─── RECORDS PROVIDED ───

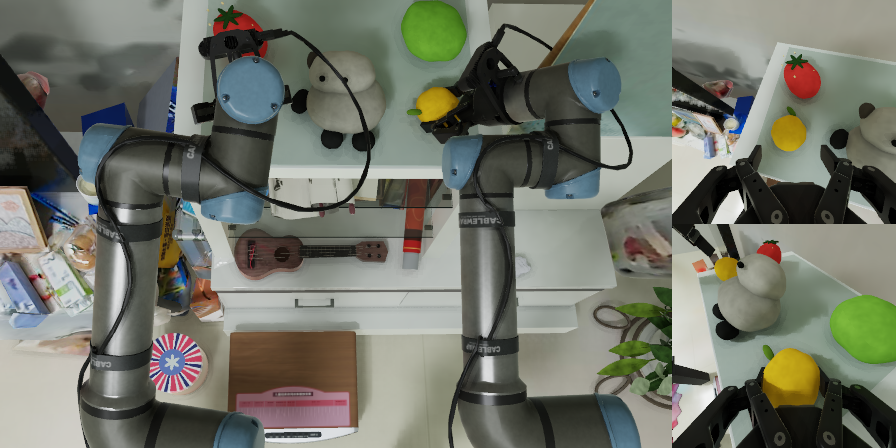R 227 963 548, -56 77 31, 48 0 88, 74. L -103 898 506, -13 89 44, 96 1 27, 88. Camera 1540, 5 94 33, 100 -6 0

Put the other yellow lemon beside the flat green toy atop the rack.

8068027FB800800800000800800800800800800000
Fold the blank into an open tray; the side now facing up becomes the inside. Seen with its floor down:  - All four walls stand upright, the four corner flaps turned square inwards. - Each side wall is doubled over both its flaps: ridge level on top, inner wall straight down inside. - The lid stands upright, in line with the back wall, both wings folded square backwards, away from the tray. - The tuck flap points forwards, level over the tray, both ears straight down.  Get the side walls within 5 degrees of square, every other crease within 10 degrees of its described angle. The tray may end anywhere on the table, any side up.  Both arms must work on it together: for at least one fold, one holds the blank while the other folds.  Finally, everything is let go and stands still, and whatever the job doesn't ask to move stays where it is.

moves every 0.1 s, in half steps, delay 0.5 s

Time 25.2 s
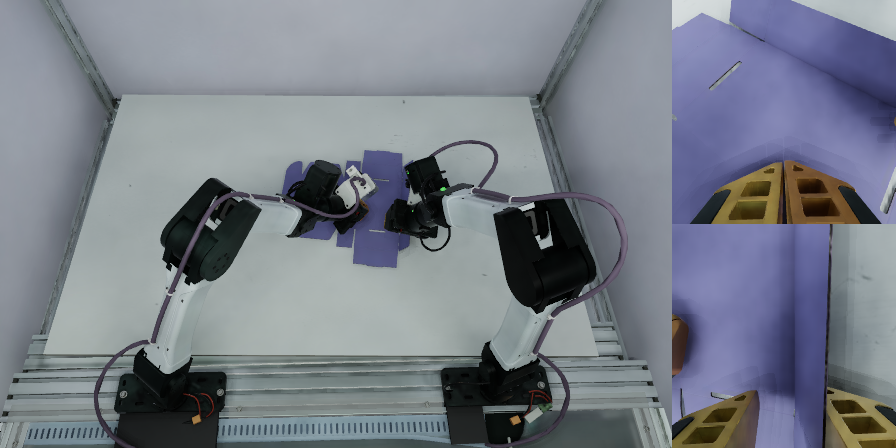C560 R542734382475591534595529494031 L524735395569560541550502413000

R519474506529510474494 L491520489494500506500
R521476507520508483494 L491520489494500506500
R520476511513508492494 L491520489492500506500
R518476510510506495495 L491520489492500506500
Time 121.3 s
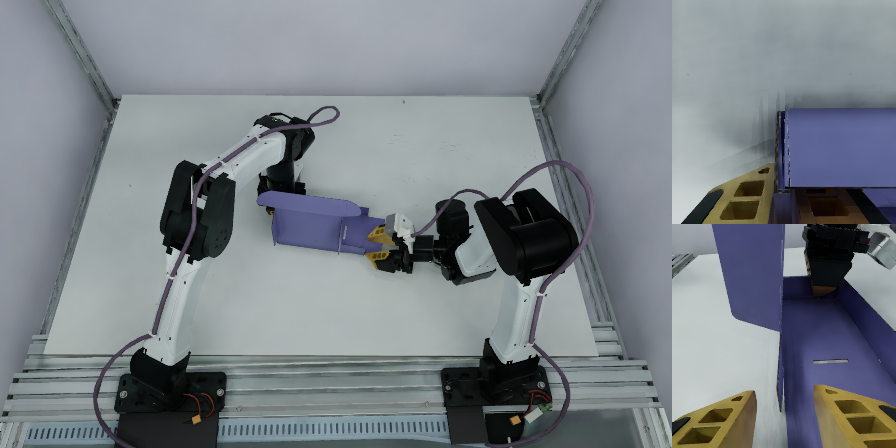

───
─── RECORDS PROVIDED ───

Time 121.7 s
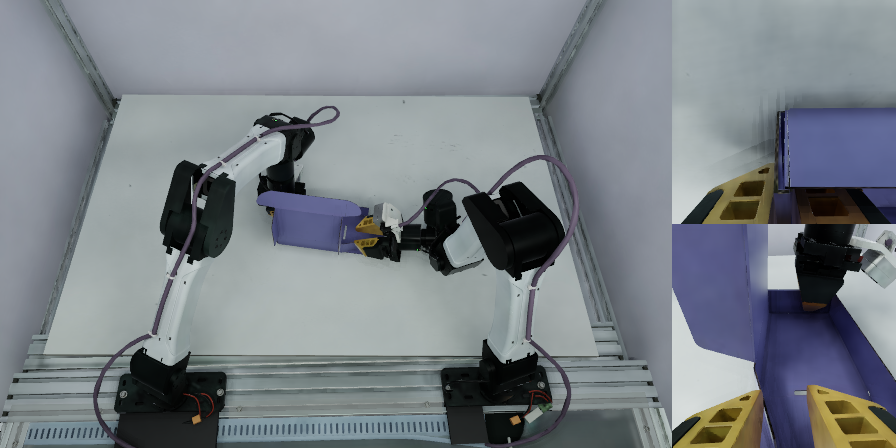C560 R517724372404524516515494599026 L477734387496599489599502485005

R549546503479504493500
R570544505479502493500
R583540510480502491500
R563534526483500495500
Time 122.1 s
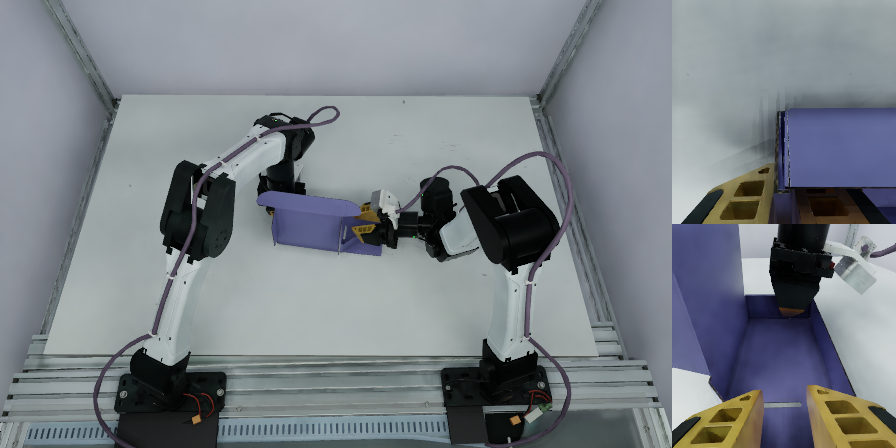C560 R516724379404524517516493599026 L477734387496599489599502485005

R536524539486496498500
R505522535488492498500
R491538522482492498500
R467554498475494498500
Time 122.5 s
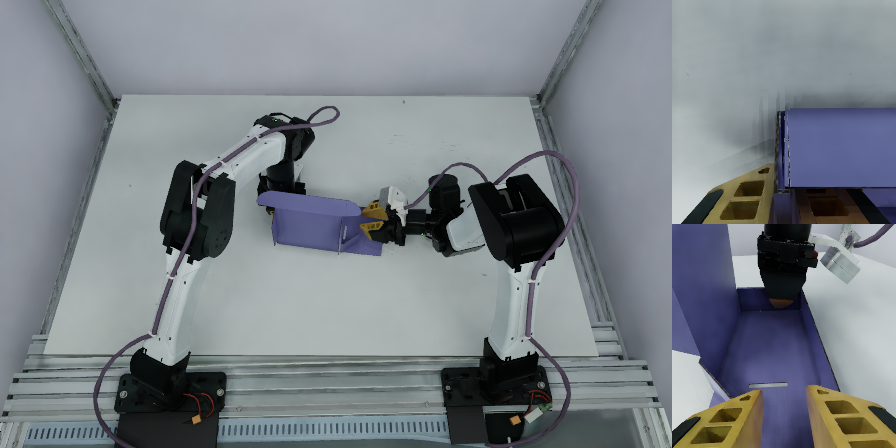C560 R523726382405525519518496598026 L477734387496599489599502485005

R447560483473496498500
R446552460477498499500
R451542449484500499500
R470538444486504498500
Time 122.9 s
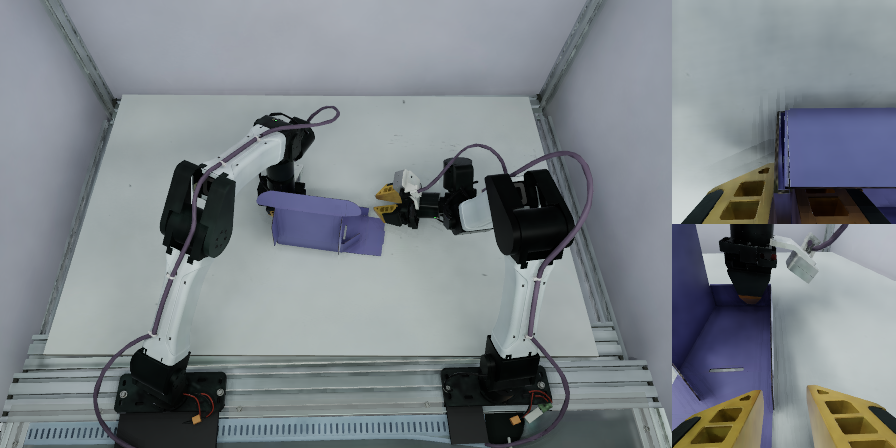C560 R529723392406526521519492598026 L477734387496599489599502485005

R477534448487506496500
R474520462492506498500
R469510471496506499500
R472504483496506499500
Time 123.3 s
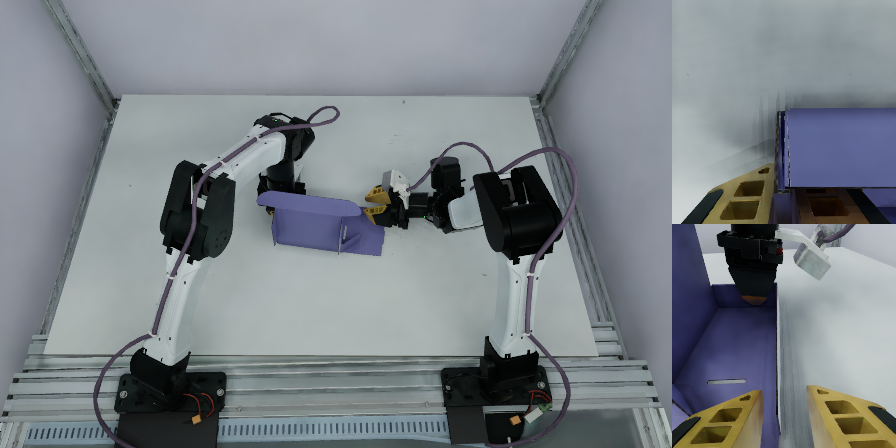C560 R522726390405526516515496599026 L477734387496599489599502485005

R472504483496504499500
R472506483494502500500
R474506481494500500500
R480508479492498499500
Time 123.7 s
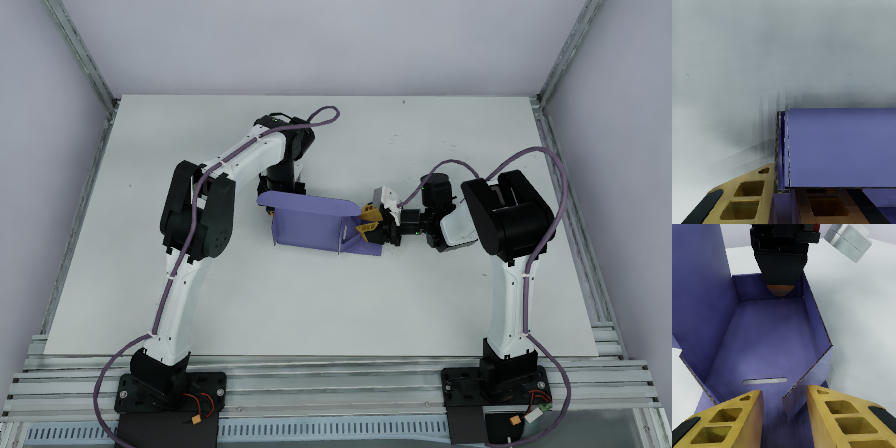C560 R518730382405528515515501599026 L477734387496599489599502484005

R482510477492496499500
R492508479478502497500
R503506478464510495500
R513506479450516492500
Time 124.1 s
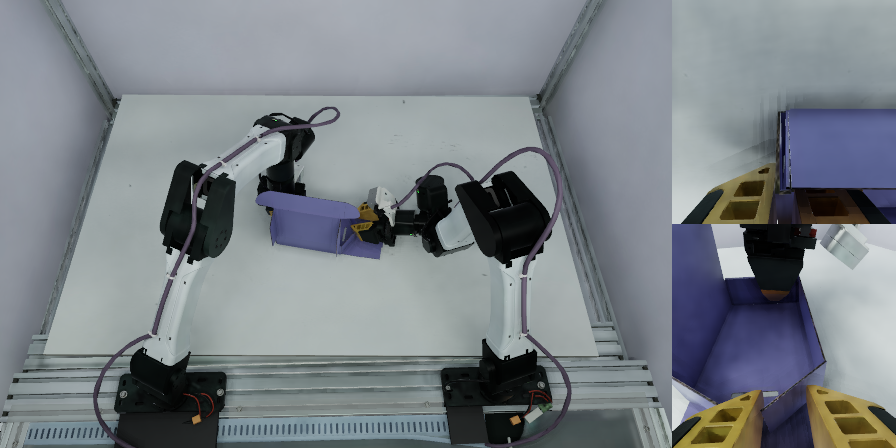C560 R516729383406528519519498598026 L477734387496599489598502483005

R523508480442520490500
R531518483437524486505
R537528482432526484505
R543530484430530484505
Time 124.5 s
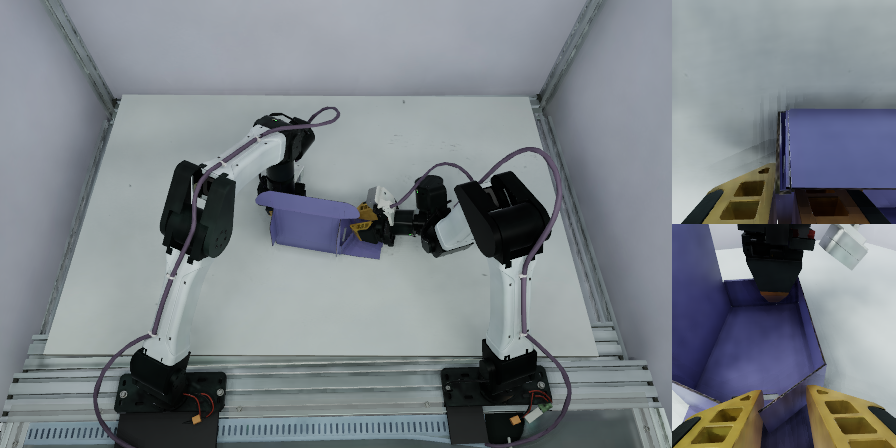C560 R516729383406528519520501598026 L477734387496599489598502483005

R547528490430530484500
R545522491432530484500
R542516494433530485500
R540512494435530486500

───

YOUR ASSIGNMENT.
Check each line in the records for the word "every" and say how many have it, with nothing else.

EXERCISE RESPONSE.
2